A research group led by Prof. Guo Jianping and Prof. Chen Ping from the Dalian Institute of Chemical Physics (DICP) of the Chinese Academy of Sciences, in collaboration with Prof. Wu An'an from Xiamen University, revealed how lithium hydride mediated hydrogenolysis of anilines to arenes.

This study was published in the Journal of the American Chemical Society on Sept. 15.

C-N bonds are ubiquitous in organic and biomacromolecules. The activation of C-N bonds is involved in many important chemical processes. Because of the high C-N bond dissociation energy, the intense coordinating ability, and the inferior leaving ability of the NH₂ group, the cleavage of C-N bond, especially the sp²C-N bond remains challenging.
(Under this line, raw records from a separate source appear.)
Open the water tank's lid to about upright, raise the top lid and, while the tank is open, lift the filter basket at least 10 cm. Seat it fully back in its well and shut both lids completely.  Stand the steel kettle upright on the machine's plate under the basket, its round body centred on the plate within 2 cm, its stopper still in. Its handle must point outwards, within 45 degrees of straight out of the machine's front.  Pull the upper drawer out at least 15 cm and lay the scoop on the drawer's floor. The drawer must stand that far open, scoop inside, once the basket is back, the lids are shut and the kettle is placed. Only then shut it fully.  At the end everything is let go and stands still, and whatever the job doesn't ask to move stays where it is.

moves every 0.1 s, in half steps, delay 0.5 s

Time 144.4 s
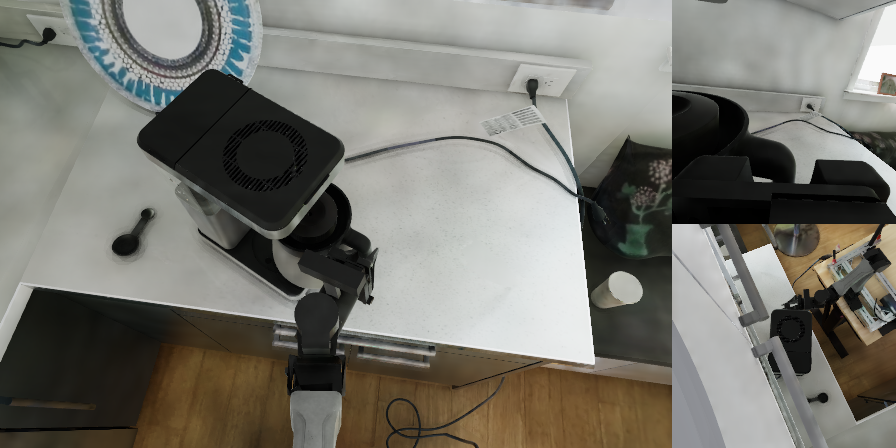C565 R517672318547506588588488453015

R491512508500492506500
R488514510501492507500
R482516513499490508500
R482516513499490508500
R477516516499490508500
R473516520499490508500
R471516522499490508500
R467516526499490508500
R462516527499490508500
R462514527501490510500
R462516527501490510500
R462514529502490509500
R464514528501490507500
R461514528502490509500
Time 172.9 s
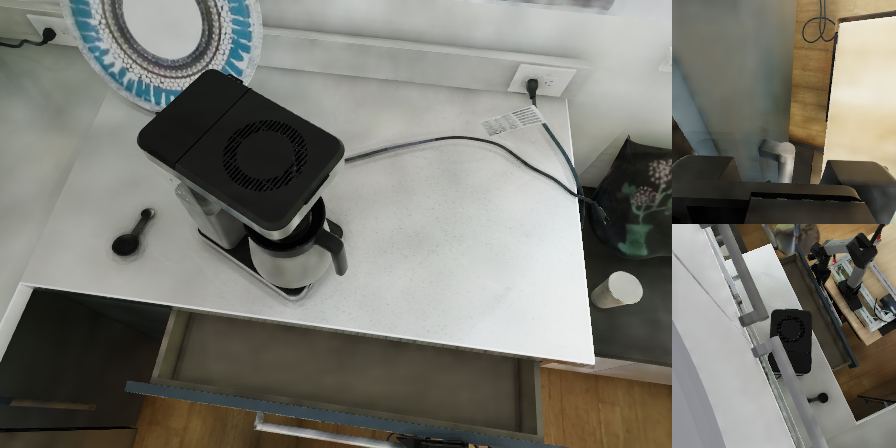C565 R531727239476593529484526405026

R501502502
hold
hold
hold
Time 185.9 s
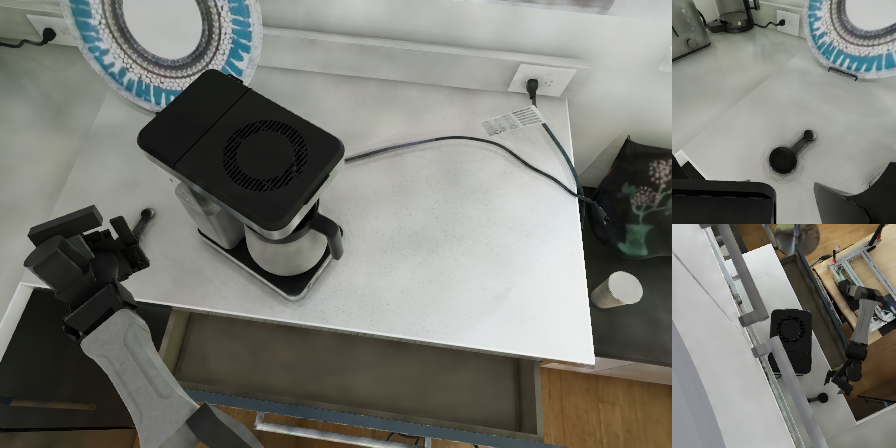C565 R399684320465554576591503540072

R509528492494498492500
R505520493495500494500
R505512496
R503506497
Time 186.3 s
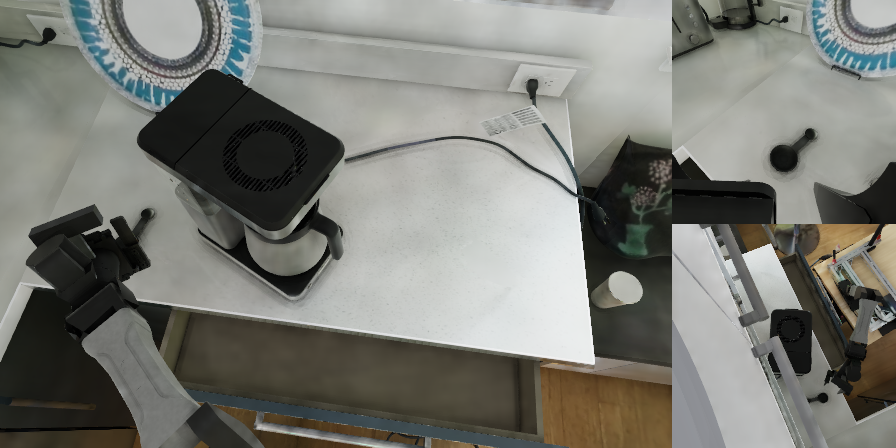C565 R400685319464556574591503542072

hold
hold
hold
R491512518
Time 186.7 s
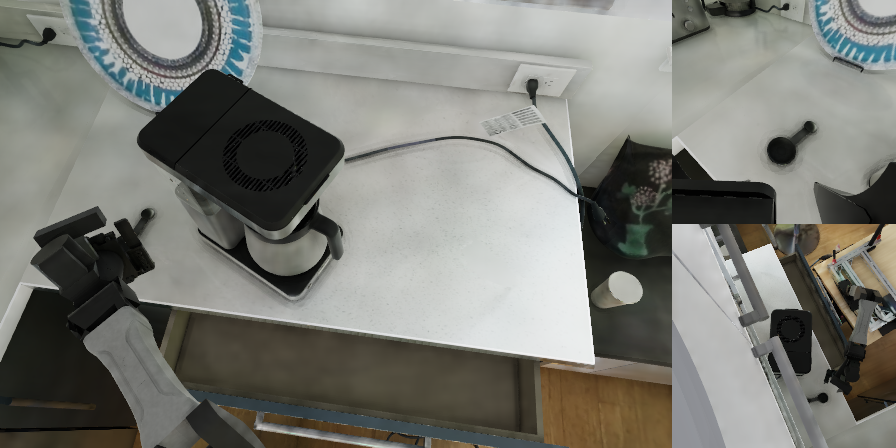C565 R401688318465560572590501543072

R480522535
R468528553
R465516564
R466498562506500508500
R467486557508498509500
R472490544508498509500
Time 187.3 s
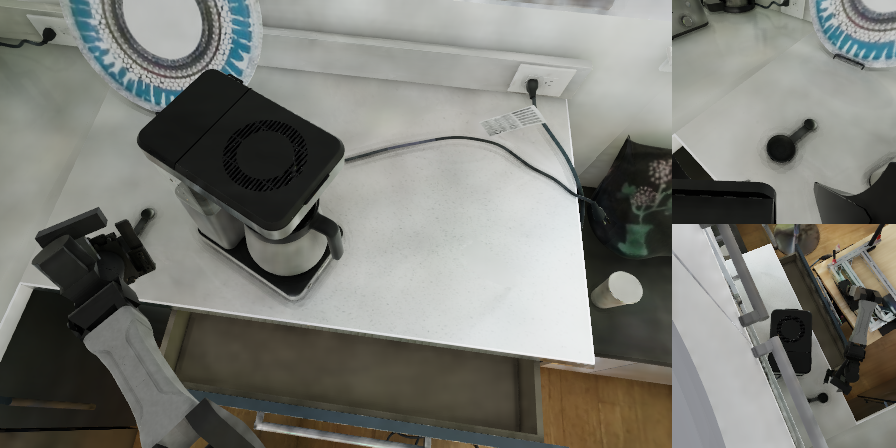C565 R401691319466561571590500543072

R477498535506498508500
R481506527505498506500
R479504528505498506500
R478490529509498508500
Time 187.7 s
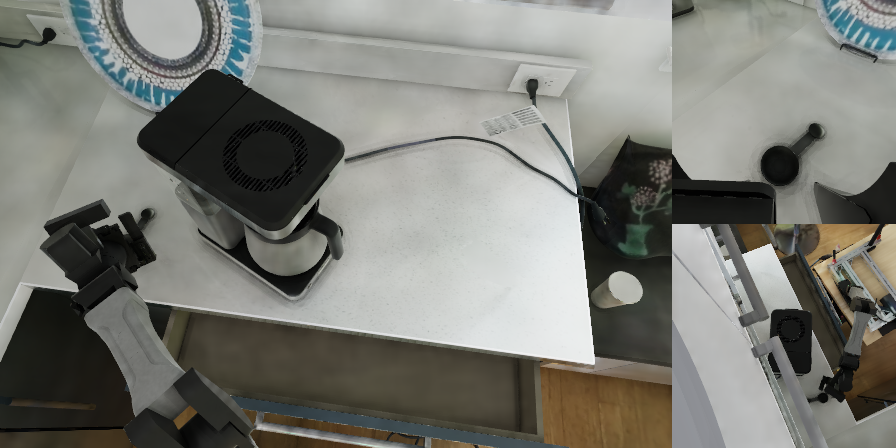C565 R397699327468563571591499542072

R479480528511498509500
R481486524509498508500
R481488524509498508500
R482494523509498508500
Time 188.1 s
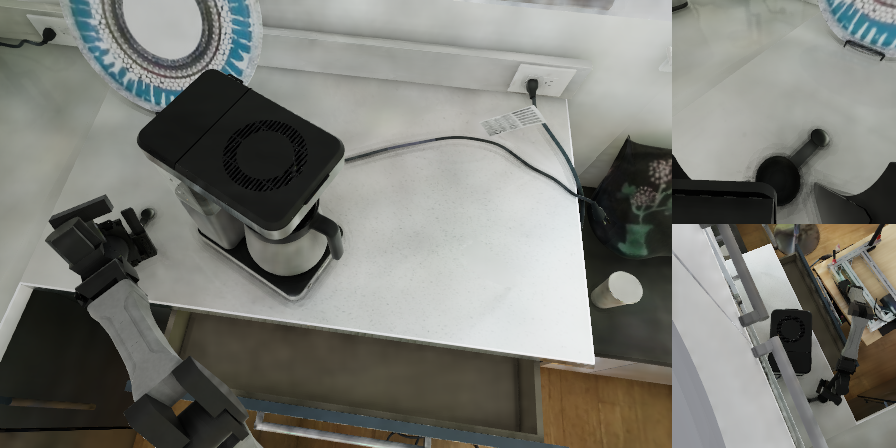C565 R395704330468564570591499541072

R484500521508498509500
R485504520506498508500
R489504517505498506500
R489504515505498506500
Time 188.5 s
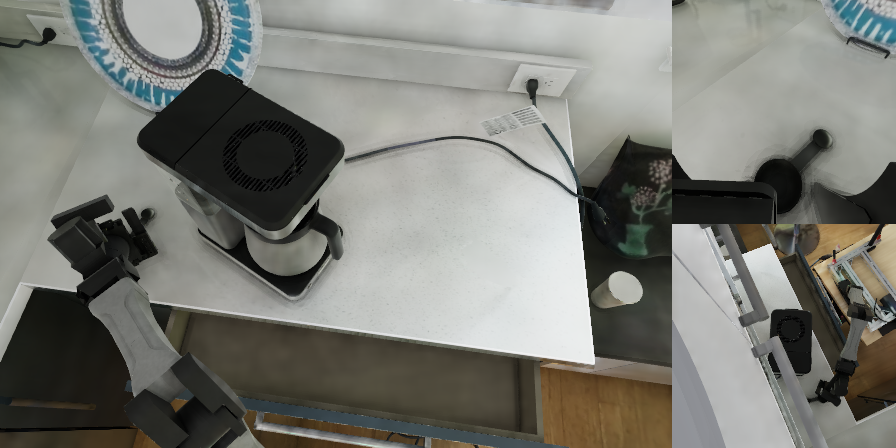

The researchers proposed a lithium hydride (LiH)-mediated chemical looping process for the hydrogenolysis of aniline, which decoupled the overall hydrodenitrogenation (HDN) reaction into a set of separated steps.

In the first step of the loop, LiH deprotonated aniline to form a lithium anilide and H₂. The lithium anilide was then exposed to dihydrogen at elevated temperatures to produce benzene and lithium amide (LiNH₂) in the second step. And in the last step, the LiH was regenerated by the hydrogenation of LiNH₂ in a flow of H₂, closing the chemical cycle.

They found that benzene was the dominant denitrogenated product in this process, which was in sharp contrast to those of transition metals. This led to the complete hydrogenation of aromatic rings. Therefore, they achieved a highly denitrogenated product formation rate under lower temperatures and pressures, which was comparable to the catalytic rate of transition metal catalysts.

The computational studies revealed that the cleavage of C-N bond was facilitated via a LiH-mediated pathway, in which the hydride (H^-) of LiH functioned as a nucleophile to attack the α-sp²C atom and Li cation interacted with the distorted aromatic ring by a cation-π interaction.

"This work provides a new strategy for C-N bond activation and may help the design and development of new materials or catalysts for the HDN as well as other important chemical transformations," said Prof. Guo.